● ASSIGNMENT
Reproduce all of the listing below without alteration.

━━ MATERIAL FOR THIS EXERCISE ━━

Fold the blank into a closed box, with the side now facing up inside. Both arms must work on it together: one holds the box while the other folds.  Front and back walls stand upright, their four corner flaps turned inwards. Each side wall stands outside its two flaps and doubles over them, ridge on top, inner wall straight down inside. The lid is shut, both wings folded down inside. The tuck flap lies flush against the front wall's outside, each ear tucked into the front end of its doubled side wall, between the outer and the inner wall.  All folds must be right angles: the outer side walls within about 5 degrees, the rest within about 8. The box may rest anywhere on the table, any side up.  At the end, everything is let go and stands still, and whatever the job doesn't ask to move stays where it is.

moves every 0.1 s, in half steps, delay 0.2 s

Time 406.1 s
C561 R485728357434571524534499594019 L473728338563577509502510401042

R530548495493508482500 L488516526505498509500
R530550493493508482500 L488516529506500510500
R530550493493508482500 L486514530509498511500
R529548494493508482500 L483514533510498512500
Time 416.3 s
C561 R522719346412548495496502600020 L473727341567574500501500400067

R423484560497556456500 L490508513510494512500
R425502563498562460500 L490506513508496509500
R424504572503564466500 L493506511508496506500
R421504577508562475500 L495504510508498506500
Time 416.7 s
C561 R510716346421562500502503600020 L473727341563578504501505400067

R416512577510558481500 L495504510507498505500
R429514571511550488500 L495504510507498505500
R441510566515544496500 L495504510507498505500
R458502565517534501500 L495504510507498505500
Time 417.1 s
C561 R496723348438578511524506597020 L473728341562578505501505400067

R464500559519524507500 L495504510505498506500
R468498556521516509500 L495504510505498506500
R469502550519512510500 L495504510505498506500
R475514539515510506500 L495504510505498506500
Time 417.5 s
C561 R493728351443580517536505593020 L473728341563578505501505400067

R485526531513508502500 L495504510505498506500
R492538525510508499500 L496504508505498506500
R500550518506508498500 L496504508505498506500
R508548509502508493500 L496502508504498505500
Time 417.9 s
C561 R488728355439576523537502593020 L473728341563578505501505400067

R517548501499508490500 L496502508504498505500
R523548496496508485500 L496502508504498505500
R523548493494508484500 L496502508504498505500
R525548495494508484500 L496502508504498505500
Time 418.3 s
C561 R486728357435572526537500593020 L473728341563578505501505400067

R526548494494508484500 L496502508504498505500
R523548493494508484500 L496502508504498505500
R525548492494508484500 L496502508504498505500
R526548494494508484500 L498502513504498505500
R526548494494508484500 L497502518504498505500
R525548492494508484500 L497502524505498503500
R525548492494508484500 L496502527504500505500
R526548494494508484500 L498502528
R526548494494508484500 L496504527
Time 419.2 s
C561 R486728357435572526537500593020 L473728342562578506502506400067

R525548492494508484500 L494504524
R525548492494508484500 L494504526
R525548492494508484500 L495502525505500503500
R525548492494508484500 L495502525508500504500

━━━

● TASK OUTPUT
Fold the blank into a closed box, with the side now facing up inside. Both arms must work on it together: one holds the box while the other folds.  Front and back walls stand upright, their four corner flaps turned inwards. Each side wall stands outside its two flaps and doubles over them, ridge on top, inner wall straight down inside. The lid is shut, both wings folded down inside. The tuck flap lies flush against the front wall's outside, each ear tucked into the front end of its doubled side wall, between the outer and the inner wall.  All folds must be right angles: the outer side walls within about 5 degrees, the rest within about 8. The box may rest anywhere on the table, any side up.  At the end, everything is let go and stands still, and whatever the job doesn't ask to move stays where it is.

moves every 0.1 s, in half steps, delay 0.2 s

Time 406.1 s
C561 R485728357434571524534499594019 L473728338563577509502510401042

R530548495493508482500 L488516526505498509500
R530550493493508482500 L488516529506500510500
R530550493493508482500 L486514530509498511500
R529548494493508482500 L483514533510498512500
Time 416.3 s
C561 R522719346412548495496502600020 L473727341567574500501500400067

R423484560497556456500 L490508513510494512500
R425502563498562460500 L490506513508496509500
R424504572503564466500 L493506511508496506500
R421504577508562475500 L495504510508498506500
Time 416.7 s
C561 R510716346421562500502503600020 L473727341563578504501505400067

R416512577510558481500 L495504510507498505500
R429514571511550488500 L495504510507498505500
R441510566515544496500 L495504510507498505500
R458502565517534501500 L495504510507498505500
Time 417.1 s
C561 R496723348438578511524506597020 L473728341562578505501505400067

R464500559519524507500 L495504510505498506500
R468498556521516509500 L495504510505498506500
R469502550519512510500 L495504510505498506500
R475514539515510506500 L495504510505498506500
Time 417.5 s
C561 R493728351443580517536505593020 L473728341563578505501505400067

R485526531513508502500 L495504510505498506500
R492538525510508499500 L496504508505498506500
R500550518506508498500 L496504508505498506500
R508548509502508493500 L496502508504498505500
Time 417.9 s
C561 R488728355439576523537502593020 L473728341563578505501505400067

R517548501499508490500 L496502508504498505500
R523548496496508485500 L496502508504498505500
R523548493494508484500 L496502508504498505500
R525548495494508484500 L496502508504498505500
Time 418.3 s
C561 R486728357435572526537500593020 L473728341563578505501505400067

R526548494494508484500 L496502508504498505500
R523548493494508484500 L496502508504498505500
R525548492494508484500 L496502508504498505500
R526548494494508484500 L498502513504498505500
R526548494494508484500 L497502518504498505500
R525548492494508484500 L497502524505498503500
R525548492494508484500 L496502527504500505500
R526548494494508484500 L498502528
R526548494494508484500 L496504527
Time 419.2 s
C561 R486728357435572526537500593020 L473728342562578506502506400067

R525548492494508484500 L494504524
R525548492494508484500 L494504526
R525548492494508484500 L495502525505500503500
R525548492494508484500 L495502525508500504500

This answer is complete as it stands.